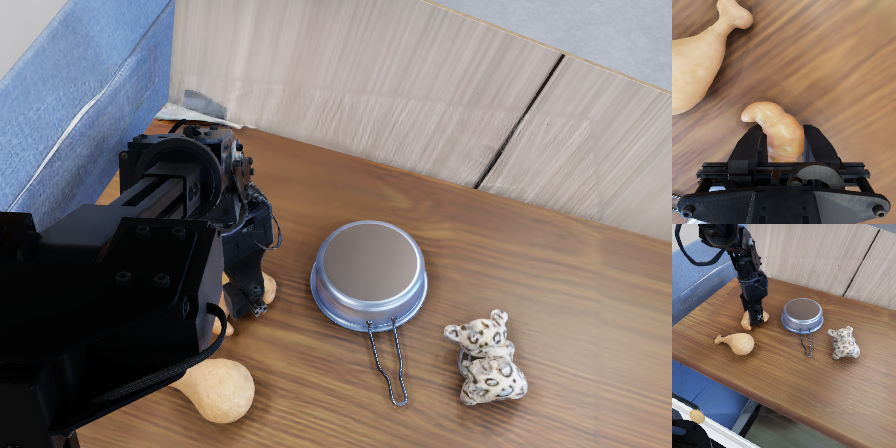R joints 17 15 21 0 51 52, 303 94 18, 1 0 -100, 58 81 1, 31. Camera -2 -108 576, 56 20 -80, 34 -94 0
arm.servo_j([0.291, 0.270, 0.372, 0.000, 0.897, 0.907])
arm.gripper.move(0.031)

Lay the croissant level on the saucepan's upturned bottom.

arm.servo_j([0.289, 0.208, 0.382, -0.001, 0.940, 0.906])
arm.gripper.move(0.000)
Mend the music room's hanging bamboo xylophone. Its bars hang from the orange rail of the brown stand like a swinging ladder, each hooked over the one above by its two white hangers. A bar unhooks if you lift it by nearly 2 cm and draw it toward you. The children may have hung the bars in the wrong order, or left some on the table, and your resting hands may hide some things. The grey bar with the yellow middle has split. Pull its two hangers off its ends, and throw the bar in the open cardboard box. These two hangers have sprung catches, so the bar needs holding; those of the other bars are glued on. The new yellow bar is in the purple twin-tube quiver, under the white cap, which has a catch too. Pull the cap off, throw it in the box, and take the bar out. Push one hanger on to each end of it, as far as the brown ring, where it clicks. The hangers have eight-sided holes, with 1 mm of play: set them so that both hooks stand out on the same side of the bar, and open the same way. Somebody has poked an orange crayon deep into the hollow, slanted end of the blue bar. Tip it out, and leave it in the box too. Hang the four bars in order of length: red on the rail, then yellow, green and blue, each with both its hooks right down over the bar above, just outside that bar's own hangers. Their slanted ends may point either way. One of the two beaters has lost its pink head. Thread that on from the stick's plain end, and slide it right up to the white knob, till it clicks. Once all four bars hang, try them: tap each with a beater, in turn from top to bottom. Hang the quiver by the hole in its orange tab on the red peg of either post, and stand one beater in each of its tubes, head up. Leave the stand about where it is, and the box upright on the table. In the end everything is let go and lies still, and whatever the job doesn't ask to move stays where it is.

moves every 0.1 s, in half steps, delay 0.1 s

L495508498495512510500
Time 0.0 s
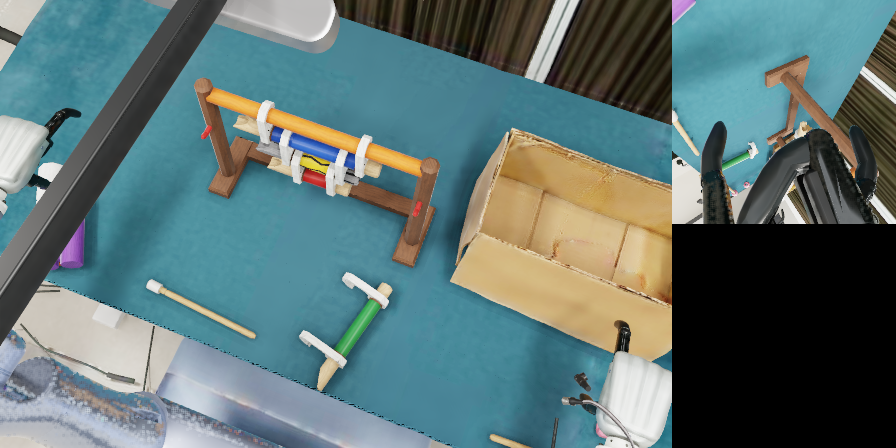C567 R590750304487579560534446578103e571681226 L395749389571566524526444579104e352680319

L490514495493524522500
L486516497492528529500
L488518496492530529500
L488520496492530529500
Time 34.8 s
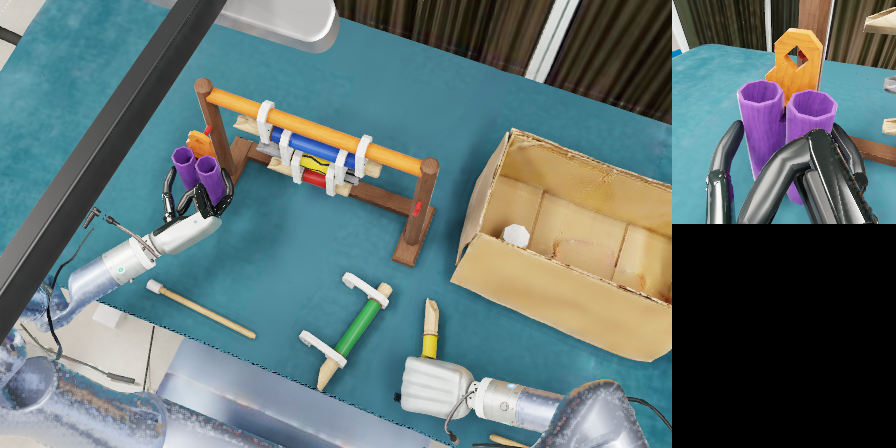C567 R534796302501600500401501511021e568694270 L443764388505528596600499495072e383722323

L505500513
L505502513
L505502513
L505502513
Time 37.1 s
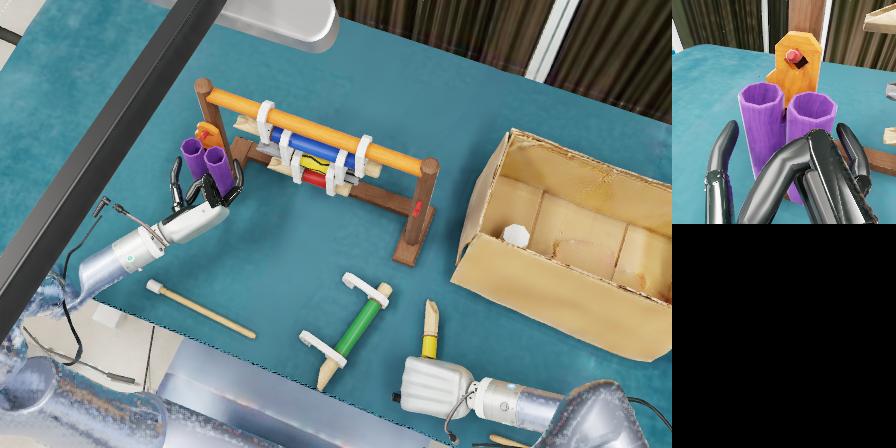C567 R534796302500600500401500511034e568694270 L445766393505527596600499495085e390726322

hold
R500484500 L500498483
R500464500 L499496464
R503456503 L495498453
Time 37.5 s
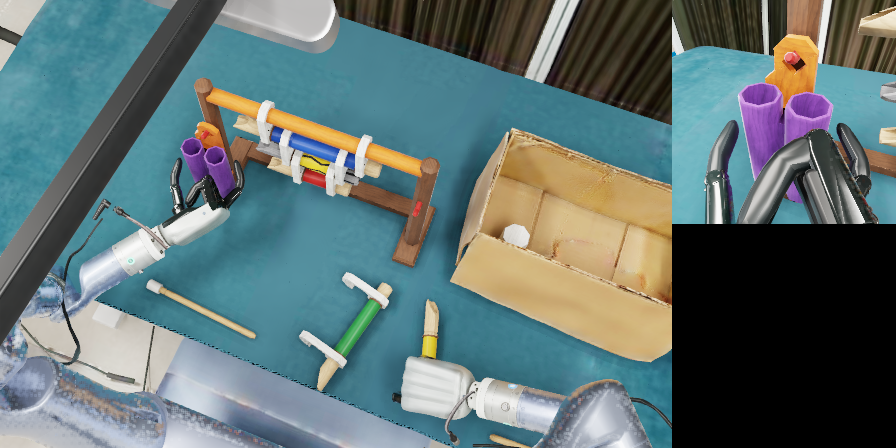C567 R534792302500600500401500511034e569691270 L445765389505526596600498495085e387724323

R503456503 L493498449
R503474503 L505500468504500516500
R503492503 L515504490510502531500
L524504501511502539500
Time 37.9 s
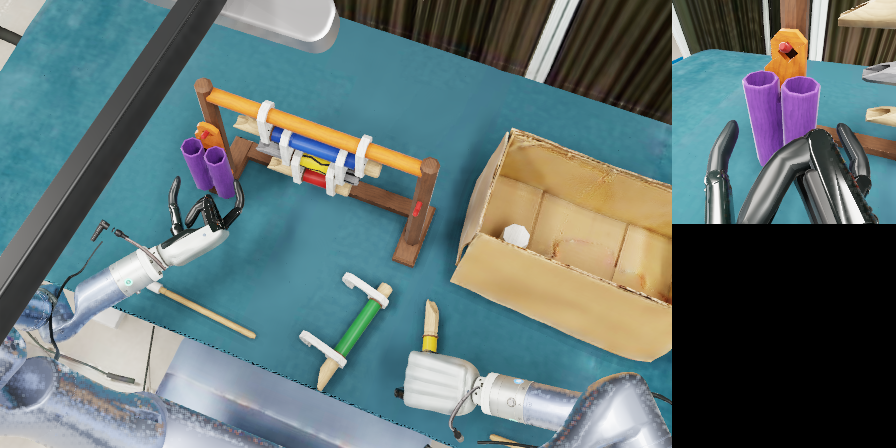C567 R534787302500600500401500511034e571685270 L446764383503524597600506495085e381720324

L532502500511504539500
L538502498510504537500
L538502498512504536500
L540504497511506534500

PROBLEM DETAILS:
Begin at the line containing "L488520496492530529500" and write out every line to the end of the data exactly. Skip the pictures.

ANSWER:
L488520496492530529500
Time 34.8 s
C567 R534796302501600500401501511021e568694270 L443764388505528596600499495072e383722323

L505500513
L505502513
L505502513
L505502513
Time 37.1 s
C567 R534796302500600500401500511034e568694270 L445766393505527596600499495085e390726322

hold
R500484500 L500498483
R500464500 L499496464
R503456503 L495498453
Time 37.5 s
C567 R534792302500600500401500511034e569691270 L445765389505526596600498495085e387724323

R503456503 L493498449
R503474503 L505500468504500516500
R503492503 L515504490510502531500
L524504501511502539500
Time 37.9 s
C567 R534787302500600500401500511034e571685270 L446764383503524597600506495085e381720324

L532502500511504539500
L538502498510504537500
L538502498512504536500
L540504497511506534500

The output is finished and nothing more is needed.